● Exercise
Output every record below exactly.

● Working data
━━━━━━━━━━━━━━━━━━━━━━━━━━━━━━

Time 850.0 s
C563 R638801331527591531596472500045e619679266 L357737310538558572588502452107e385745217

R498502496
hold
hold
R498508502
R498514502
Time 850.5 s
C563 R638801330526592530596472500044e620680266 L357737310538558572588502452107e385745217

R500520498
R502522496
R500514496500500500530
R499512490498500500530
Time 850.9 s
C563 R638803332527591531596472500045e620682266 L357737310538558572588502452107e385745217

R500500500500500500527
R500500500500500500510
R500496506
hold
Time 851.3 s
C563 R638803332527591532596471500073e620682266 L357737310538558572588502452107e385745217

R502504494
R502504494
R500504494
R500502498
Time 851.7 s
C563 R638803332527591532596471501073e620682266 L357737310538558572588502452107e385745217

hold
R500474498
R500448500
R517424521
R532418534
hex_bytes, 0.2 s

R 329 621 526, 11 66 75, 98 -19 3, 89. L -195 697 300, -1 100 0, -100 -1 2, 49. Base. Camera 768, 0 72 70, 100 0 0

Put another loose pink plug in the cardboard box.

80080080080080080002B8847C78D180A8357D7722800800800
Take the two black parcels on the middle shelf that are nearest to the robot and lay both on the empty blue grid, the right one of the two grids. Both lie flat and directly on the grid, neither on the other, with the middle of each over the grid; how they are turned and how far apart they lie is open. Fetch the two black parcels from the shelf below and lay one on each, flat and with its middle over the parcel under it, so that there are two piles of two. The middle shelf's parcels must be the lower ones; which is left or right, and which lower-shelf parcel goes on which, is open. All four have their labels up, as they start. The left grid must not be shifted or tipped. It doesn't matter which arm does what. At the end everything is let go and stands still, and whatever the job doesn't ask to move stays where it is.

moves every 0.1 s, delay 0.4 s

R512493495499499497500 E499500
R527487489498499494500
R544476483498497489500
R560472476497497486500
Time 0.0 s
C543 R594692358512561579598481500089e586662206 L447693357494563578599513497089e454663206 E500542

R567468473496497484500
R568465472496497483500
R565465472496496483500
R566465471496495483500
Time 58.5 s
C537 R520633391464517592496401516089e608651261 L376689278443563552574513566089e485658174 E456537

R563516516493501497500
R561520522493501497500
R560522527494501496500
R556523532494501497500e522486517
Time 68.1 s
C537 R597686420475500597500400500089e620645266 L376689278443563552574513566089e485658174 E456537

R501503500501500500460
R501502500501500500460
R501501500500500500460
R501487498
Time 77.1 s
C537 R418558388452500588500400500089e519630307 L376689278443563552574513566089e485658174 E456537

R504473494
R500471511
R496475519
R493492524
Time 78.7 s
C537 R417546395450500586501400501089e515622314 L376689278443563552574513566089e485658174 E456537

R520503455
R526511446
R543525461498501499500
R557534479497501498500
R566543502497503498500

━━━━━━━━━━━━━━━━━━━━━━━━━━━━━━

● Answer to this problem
Time 850.0 s
C563 R638801331527591531596472500045e619679266 L357737310538558572588502452107e385745217

R498502496
hold
hold
R498508502
R498514502
Time 850.5 s
C563 R638801330526592530596472500044e620680266 L357737310538558572588502452107e385745217

R500520498
R502522496
R500514496500500500530
R499512490498500500530
Time 850.9 s
C563 R638803332527591531596472500045e620682266 L357737310538558572588502452107e385745217

R500500500500500500527
R500500500500500500510
R500496506
hold
Time 851.3 s
C563 R638803332527591532596471500073e620682266 L357737310538558572588502452107e385745217

R502504494
R502504494
R500504494
R500502498
Time 851.7 s
C563 R638803332527591532596471501073e620682266 L357737310538558572588502452107e385745217

hold
R500474498
R500448500
R517424521
R532418534
hex_bytes, 0.2 s

R 329 621 526, 11 66 75, 98 -19 3, 89. L -195 697 300, -1 100 0, -100 -1 2, 49. Base. Camera 768, 0 72 70, 100 0 0

Put another loose pink plug in the cardboard box.

80080080080080080002B8847C78D180A8357D7722800800800
Take the two black parcels on the middle shelf that are nearest to the robot and lay both on the empty blue grid, the right one of the two grids. Both lie flat and directly on the grid, neither on the other, with the middle of each over the grid; how they are turned and how far apart they lie is open. Fetch the two black parcels from the shelf below and lay one on each, flat and with its middle over the parcel under it, so that there are two piles of two. The middle shelf's parcels must be the lower ones; which is left or right, and which lower-shelf parcel goes on which, is open. All four have their labels up, as they start. The left grid must not be shifted or tipped. It doesn't matter which arm does what. At the end everything is let go and stands still, and whatever the job doesn't ask to move stays where it is.

moves every 0.1 s, delay 0.4 s

R512493495499499497500 E499500
R527487489498499494500
R544476483498497489500
R560472476497497486500
Time 0.0 s
C543 R594692358512561579598481500089e586662206 L447693357494563578599513497089e454663206 E500542

R567468473496497484500
R568465472496497483500
R565465472496496483500
R566465471496495483500
Time 58.5 s
C537 R520633391464517592496401516089e608651261 L376689278443563552574513566089e485658174 E456537

R563516516493501497500
R561520522493501497500
R560522527494501496500
R556523532494501497500e522486517
Time 68.1 s
C537 R597686420475500597500400500089e620645266 L376689278443563552574513566089e485658174 E456537

R501503500501500500460
R501502500501500500460
R501501500500500500460
R501487498
Time 77.1 s
C537 R418558388452500588500400500089e519630307 L376689278443563552574513566089e485658174 E456537

R504473494
R500471511
R496475519
R493492524
Time 78.7 s
C537 R417546395450500586501400501089e515622314 L376689278443563552574513566089e485658174 E456537

R520503455
R526511446
R543525461498501499500
R557534479497501498500
R566543502497503498500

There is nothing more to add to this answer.